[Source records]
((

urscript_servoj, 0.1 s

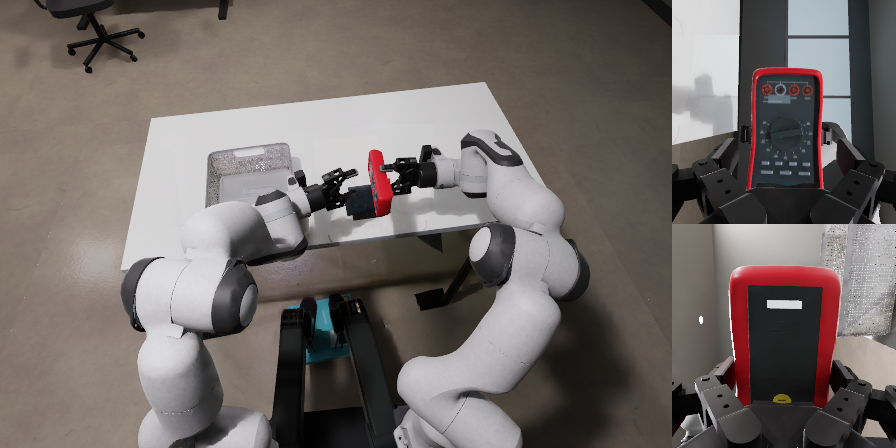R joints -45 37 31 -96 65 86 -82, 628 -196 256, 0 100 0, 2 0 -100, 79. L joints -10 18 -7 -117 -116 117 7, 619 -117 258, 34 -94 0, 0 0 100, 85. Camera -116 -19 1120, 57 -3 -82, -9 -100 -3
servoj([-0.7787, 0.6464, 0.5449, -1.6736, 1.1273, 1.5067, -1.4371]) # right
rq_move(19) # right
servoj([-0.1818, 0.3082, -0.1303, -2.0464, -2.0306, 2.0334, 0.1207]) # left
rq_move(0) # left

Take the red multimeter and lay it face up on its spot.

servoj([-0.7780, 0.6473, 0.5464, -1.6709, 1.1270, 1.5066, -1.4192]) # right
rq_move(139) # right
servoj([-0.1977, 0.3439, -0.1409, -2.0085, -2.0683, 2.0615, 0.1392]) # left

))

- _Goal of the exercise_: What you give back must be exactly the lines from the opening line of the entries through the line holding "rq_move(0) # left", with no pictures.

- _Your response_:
urscript_servoj, 0.1 s

R joints -45 37 31 -96 65 86 -82, 628 -196 256, 0 100 0, 2 0 -100, 79. L joints -10 18 -7 -117 -116 117 7, 619 -117 258, 34 -94 0, 0 0 100, 85. Camera -116 -19 1120, 57 -3 -82, -9 -100 -3
servoj([-0.7787, 0.6464, 0.5449, -1.6736, 1.1273, 1.5067, -1.4371]) # right
rq_move(19) # right
servoj([-0.1818, 0.3082, -0.1303, -2.0464, -2.0306, 2.0334, 0.1207]) # left
rq_move(0) # left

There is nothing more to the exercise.